"They seem to know where they are."
Carver was silent for a moment. Then he said, "We'll have to strike at once. We'll attack the Medlin headquarters and kill as many as we can. Do you really think they trust you?"
"Either that or they're using me as bait for an elaborate trap," Harris said.
"That's more likely. Well, we'll take their bait. Only they won't be able to handle us once they've caught hold of us."
Carver broke contact. Carefully Harris packed the equipment away again.
He breakfasted in the hotel restaurant after a prolonged session under the molecular showerbath to remove the fatigue and grime of his night's imprisonment. The meal was close to tasteless, but he needed the nourishment.

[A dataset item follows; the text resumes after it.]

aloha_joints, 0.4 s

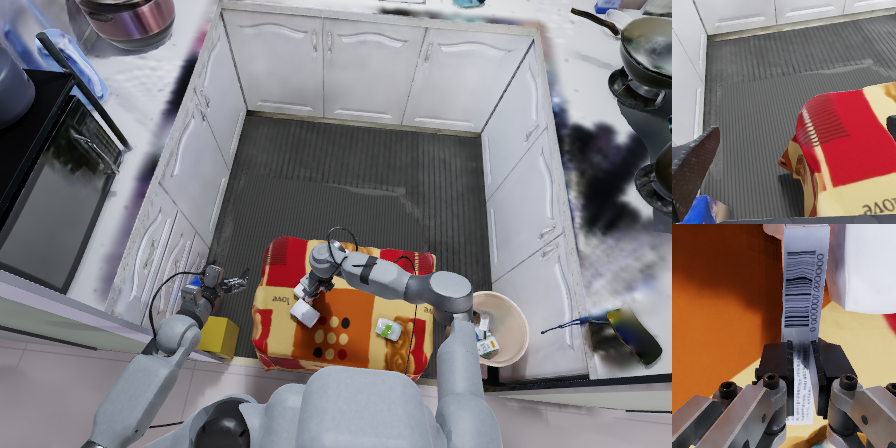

Returning to his room, he locked himself in and threw himself wearily on the bed. He was tired and deeply troubled.
Supermen, he thought.
Did it make sense for the Medlins to rear a possible galactic conqueror? Earthmen were dangerous enough as it was; though the spheres of galactic influence still were divided as of old between Darruu and Medlin, the Earthmen in their bare three hundred years of galactic contact had taken giant strides toward holding a major place in the affairs of the universe.
Their colonies stretched halfway across the galaxy. The Interstellar Development Corps of which he claimed to be a member had planted Earthmen indiscriminately on any uninhabited world of the galaxy that was not claimed by Darruu or Medlin.